Indeed, Harley's $2 billion plus cash position makes them so strong at this time that the debt it took on as an emergency guarantee of its ability to survive the pandemic remains largely unspent. The result being the possibility that Harley may resume share repurchases, in addition to its dividend payments and ongoing capital expenditure on new model development and the other reboot provisions of the Hardwire strategic plan.
So, what has happened to investor best practice of studying the fundamentals? Instead, the markets are into 'just because it isn't raining, doesn't mean that it won't rain' territory, and not only with Harley. They are turning being risk averse into a food group. No longer is it the purpose of investment to fuel profit opportunities, but instead it is to just act as an inflation hedge. What happened to American ambition?
I've been listening to those Q&A sessions for years, but these days you can almost hear the fear in the analysts' voices - a fear of the capitalist dynamic.
Regular readers will know that I was beating the drum of Harley as an ADV bike manufacturer for years before it eventually emerged that it was indeed edging in that once blasphemous direction - despite it, actually, being the real origins of American style motorcycling.
If you discount the engineering deficit that we now know doesn't exist, it never really was a gamble, more just a self-financed calculated risk.

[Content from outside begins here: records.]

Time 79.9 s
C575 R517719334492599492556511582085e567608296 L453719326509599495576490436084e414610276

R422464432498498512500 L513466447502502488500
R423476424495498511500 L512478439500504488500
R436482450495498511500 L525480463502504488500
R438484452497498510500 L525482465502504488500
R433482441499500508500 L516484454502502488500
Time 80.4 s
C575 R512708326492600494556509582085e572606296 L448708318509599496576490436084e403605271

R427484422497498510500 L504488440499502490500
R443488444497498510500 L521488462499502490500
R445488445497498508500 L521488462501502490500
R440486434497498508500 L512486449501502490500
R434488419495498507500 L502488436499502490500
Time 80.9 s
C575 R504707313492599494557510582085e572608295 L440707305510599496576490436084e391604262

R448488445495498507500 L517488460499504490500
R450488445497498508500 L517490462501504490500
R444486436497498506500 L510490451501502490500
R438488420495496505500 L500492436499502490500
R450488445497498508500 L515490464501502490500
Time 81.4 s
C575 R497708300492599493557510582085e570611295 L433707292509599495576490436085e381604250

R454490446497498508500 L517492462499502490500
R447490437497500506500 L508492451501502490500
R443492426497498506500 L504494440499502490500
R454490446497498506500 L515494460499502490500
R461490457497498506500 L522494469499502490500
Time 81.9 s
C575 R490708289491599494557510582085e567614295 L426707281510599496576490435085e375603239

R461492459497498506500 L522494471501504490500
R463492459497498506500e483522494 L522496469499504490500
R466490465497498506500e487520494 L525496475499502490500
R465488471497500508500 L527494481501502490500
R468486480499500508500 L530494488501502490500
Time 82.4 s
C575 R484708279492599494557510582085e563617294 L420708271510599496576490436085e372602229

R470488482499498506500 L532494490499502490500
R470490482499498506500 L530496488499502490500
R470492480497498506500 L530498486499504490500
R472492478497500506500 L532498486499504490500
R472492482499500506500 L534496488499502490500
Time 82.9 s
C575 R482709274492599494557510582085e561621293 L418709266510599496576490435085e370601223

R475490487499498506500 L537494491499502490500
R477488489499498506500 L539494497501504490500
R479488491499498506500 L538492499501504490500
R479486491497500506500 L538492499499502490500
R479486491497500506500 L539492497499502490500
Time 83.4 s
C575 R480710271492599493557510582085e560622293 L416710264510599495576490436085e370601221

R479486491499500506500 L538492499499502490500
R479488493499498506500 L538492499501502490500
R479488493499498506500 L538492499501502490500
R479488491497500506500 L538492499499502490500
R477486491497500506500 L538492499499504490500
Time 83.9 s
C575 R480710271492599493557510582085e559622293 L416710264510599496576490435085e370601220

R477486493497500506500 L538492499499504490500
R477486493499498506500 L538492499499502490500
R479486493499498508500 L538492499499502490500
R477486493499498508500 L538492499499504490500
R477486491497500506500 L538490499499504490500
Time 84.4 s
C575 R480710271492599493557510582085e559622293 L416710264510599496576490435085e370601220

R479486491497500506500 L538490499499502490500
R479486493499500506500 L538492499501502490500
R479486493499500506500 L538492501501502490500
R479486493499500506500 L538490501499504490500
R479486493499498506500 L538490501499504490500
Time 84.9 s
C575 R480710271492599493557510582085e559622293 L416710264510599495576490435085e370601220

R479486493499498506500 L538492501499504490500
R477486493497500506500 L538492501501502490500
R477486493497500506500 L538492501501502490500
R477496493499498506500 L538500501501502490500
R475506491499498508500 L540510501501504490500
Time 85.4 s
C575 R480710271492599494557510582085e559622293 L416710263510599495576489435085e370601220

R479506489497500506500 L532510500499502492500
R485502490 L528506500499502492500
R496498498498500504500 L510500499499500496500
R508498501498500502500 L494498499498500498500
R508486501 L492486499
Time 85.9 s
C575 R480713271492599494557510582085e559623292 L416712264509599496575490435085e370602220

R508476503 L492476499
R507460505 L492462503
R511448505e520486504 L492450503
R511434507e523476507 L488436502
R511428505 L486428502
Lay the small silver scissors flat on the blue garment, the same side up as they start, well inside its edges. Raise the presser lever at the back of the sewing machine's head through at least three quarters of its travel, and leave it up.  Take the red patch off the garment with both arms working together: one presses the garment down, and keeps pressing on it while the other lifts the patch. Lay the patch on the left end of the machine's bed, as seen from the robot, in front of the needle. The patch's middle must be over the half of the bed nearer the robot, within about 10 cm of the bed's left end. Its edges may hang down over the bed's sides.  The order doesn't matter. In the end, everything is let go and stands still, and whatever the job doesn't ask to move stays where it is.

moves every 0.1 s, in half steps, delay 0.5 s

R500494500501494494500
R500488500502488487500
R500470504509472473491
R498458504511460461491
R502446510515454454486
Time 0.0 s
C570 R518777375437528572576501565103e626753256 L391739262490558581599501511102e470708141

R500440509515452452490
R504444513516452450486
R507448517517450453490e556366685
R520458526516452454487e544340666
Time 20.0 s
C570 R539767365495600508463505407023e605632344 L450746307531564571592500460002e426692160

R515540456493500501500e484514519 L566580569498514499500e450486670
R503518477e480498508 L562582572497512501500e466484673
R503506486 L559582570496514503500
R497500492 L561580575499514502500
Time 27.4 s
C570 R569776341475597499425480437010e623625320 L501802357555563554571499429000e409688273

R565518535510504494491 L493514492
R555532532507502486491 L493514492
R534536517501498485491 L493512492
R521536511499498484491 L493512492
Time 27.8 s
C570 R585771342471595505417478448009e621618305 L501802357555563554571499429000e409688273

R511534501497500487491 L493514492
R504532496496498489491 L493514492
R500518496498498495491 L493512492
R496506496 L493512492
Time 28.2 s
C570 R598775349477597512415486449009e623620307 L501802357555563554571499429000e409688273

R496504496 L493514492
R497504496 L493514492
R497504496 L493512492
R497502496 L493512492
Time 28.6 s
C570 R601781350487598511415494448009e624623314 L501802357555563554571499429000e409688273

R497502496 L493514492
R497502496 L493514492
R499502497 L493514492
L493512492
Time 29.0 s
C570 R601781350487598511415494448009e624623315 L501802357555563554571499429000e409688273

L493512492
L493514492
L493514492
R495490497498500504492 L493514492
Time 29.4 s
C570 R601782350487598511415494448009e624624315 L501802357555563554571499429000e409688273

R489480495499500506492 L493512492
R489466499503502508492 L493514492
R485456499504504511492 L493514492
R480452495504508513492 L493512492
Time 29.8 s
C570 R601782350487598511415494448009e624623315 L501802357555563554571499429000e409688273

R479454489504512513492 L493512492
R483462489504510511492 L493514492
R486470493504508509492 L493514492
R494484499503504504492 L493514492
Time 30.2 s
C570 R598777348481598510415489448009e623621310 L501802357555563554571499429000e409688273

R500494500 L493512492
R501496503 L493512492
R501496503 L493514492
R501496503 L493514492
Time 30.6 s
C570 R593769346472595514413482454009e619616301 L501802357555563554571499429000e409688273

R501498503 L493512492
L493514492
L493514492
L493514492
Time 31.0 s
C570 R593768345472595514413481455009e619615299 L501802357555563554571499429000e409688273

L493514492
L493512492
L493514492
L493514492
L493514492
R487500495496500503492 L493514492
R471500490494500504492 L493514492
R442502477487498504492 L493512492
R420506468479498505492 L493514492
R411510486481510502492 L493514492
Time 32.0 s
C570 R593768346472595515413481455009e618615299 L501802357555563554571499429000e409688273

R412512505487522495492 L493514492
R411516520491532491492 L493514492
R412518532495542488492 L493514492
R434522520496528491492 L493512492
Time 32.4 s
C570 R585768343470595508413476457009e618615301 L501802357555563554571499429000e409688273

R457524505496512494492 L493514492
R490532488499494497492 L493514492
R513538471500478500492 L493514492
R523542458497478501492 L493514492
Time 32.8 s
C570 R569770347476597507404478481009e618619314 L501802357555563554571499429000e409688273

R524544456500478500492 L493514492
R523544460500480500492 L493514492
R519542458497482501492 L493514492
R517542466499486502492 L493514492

After just three months, the (albeit modest) planned production for 2021 has already sold out with the Pan America already emerging as the best selling ADV/dual sport model in the United States for May and June.
Harley is serious about its presence in what many still dismiss as a niche - it may well be, but it is not a trivial one. Although the ADV market is small in the United States in unit terms, way smaller than in Europe for example, Jochen Zeitz has made it clear that he does not believe it needs to stay that way and is determined that, domestically at least, Harley should lead it.
Now that's what you call American ambition!
During the second quarter, the Pan America was followed by the re-imagining of LiveWire as a Bar 'n Shield 'Brand Mate' and bringing conclusive to the pricing issue that has dominated the original model's progress - the metal has lagged the brand. But not now. Now the program makes sense.
Again, it may well remain a niche for some time to come yet. Indeed, if the gospel of 'Synth Gas' can finally attract enough believers, then maybe, just maybe, it will stay that way. Unlikely though that may be now, but technically it would be a perfectly plausible and valid solution.
Either way, LiveWire One positions the brand to compete in an ambitiously American way.
Then there comes what to do with the venerable Sportster. Does 65 years of faithful service buy a brand a break?
Rather than even worry about trying to break through the brick wall of emissions regulations in Europe, Harley elegantly danced round the issue by simply dropping the line there for 2021. Better still, in advance of achieving escape velocity from the profit killer so-called "entry level" $6k to $12k price point, say hello to their "all-new Sport category."
As seen elsewhere in this edition, the Sportster S is the first of a new family of performance-oriented Sportsters; that 975 cc Rev Max developed for the abandoned 'Bronx' streetfighter is going to come in useful after all.  
Compared to the glacial, sclerotic rate of corporate evolution since Keith Wandell laid down his scalpel, Jochen Zeitz has kicked sand in the face of stagnation and responded to the challenges by meeting them head on and beating them into submission.
In just 18 months he has shown Harley's baggage a clean pair of heels, and with all due kudos to the new management team and stricture, and to everyone downwind of them, if the pace of change in the past 18 months is anything to go by, you should all grab a bunch of them there shares while they are still going cheap!